[Solved] Find duplicate values in a column row

Discuss the spreadsheet application

[Solved] Find duplicate values in a column row

Postby bhcmtr » Thu May 16, 2019 2:41 pm

Hi there,
I tried Googling this (for hours) to find a pre-existing answer - however I'm afraid I still can't work this out by myself (I'm a bit of newbie to OpenOffice Calc).

I have a sheet of product data where all product attributes are stored in a single column.

I tried to detect if the row exist some duplicate text ot name. My idea is to copy some text from the website and to check it for dups.
the text is copied with the time front, which prevents correct reporting for the duplicate. it would also be able to read the names before and after the dash mark.

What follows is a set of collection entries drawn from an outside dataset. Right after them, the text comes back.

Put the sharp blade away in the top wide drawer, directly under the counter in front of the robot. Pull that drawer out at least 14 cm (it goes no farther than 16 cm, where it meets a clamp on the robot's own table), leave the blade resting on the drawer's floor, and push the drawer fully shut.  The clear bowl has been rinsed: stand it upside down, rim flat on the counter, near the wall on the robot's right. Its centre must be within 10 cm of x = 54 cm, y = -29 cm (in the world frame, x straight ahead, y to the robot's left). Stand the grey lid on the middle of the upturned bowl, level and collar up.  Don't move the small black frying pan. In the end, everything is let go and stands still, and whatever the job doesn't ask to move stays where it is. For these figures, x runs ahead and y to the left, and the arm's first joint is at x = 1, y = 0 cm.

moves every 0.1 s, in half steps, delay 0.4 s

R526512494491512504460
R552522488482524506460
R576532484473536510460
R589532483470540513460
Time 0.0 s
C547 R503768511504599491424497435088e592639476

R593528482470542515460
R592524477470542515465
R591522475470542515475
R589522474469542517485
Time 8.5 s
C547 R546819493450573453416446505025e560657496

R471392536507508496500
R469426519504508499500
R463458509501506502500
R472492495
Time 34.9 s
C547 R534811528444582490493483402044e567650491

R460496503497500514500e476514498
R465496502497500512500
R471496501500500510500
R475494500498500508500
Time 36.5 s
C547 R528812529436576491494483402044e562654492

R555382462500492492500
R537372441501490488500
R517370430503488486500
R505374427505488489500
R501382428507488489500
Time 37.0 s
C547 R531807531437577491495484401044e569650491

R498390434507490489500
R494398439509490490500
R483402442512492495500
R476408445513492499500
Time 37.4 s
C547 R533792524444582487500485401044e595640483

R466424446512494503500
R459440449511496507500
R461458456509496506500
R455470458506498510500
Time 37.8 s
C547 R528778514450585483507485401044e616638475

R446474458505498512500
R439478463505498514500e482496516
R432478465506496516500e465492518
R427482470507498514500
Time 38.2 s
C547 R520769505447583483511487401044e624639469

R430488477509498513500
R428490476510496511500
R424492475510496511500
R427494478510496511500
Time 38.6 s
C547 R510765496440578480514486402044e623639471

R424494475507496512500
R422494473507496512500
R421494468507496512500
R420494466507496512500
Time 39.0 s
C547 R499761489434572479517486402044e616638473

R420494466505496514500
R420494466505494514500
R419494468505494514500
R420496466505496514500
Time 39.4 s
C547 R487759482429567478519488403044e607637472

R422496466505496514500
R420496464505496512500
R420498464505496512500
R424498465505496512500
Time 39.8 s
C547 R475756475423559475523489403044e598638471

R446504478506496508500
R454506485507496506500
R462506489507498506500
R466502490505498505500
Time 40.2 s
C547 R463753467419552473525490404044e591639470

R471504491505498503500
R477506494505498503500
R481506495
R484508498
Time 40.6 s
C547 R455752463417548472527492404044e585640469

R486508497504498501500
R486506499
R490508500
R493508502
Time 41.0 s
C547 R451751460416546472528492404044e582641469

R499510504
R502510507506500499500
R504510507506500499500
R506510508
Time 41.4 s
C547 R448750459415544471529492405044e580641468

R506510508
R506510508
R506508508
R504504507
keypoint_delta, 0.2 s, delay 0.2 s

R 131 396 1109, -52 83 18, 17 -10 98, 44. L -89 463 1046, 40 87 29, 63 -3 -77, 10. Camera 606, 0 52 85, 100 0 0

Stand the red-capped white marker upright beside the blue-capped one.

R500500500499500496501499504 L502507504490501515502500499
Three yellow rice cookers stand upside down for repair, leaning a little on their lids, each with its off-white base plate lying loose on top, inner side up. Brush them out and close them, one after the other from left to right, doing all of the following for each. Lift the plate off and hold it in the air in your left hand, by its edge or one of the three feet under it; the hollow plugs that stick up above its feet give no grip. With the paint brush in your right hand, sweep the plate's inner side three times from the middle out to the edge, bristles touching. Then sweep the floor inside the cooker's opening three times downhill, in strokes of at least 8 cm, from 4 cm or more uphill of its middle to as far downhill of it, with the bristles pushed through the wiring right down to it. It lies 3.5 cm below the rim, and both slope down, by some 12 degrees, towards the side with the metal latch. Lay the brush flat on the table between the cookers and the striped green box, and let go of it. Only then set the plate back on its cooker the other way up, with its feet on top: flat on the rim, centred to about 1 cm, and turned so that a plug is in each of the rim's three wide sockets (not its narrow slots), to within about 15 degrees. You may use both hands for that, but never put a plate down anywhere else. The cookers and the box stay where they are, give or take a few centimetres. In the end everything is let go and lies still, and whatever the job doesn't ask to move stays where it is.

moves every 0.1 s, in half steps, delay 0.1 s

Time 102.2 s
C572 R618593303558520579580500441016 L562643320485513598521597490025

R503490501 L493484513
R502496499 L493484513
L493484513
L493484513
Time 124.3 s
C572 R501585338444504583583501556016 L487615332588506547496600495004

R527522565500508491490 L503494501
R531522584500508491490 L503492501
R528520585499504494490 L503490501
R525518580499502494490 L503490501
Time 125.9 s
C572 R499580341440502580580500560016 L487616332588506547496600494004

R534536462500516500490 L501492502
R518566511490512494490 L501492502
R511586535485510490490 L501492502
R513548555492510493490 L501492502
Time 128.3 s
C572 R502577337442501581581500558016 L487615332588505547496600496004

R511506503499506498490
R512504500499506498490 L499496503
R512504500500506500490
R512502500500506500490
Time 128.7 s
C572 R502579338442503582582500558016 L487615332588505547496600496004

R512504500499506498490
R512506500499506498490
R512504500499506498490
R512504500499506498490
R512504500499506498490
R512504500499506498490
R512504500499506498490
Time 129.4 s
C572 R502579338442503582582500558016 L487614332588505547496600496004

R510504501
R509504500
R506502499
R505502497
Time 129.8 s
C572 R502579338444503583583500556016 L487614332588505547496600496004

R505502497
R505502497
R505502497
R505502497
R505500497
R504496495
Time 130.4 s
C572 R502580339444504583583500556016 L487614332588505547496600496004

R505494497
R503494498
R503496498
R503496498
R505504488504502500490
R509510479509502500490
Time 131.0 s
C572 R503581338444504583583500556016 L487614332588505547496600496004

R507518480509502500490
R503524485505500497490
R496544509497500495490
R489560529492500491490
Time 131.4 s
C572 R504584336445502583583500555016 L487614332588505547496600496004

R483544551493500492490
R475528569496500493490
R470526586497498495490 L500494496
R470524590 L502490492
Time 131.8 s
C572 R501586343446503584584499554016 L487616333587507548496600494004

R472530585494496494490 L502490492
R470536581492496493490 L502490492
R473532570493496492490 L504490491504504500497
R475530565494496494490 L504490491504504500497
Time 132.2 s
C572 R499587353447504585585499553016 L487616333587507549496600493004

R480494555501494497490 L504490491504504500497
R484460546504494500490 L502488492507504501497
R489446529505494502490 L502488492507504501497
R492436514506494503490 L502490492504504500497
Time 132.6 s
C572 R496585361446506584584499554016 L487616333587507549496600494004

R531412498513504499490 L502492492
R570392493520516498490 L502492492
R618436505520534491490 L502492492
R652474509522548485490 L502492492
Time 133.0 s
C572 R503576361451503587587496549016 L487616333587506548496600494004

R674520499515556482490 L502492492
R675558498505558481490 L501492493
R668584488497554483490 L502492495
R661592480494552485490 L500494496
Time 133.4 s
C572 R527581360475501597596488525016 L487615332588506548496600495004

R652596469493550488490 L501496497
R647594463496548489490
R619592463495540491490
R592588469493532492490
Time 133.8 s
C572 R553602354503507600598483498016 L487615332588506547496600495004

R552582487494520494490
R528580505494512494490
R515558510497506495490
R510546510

The column data looks like the list below:
03:21Oliveira, Charles - Lentz, Nik
03:20Oliveira, Charles - Lentz, Nik
03:10Oliveira, Charles - Lentz, Nik

the formula that I use is: =IF(COUNTIF($A$1:$A$9999;A17)>1;"Duplicate";"")
I believe it should include some exceptions witch I can't find and add to this formula.

Any tips on how to do this would be greatly appreciated!!

Thank you in advance.
Last edited by robleyd on Tue May 28, 2019 7:56 am, edited 1 time in total.
Reason: Tagged [Solved]
apache openoffice 4.1.4
bhcmtr
 
Posts: 9
Joined: Thu May 16, 2019 2:25 pm

Re: Find duplicate values in a column row

Postby RusselB » Thu May 16, 2019 3:43 pm

Welcome to the Forums.
I'm going to suggest you start with
Code: Select all   Expand viewCollapse view
=mid(A1;6;len(a1))
in B1
Then copy that down for each row that has data.
Then use your formula in C, changing the range column from A to B

As to adding exceptions, I can't advise on that without an example of the exceptional data.
OpenOffice 4.1.6 and LibreOffice 6.0.6.2 on Windows 7 Pro & Ultimate
If you believe your problem has been resolved, please go to your first post in this topic, click the Edit button and add [Solved] to the beginning of the Subject line.
User avatar
RusselB
Moderator
 
Posts: 5398
Joined: Fri Jan 03, 2014 7:31 am
Location: Sarnia, ON

Re: Find duplicate values in a column row

Postby bhcmtr » Fri May 17, 2019 11:37 am

Thank you RusselB for the reply.

It was really helpful and I going to integrate your solution into my table. Now I have to find a way how to read the text separately for dips before and after the the dash mark.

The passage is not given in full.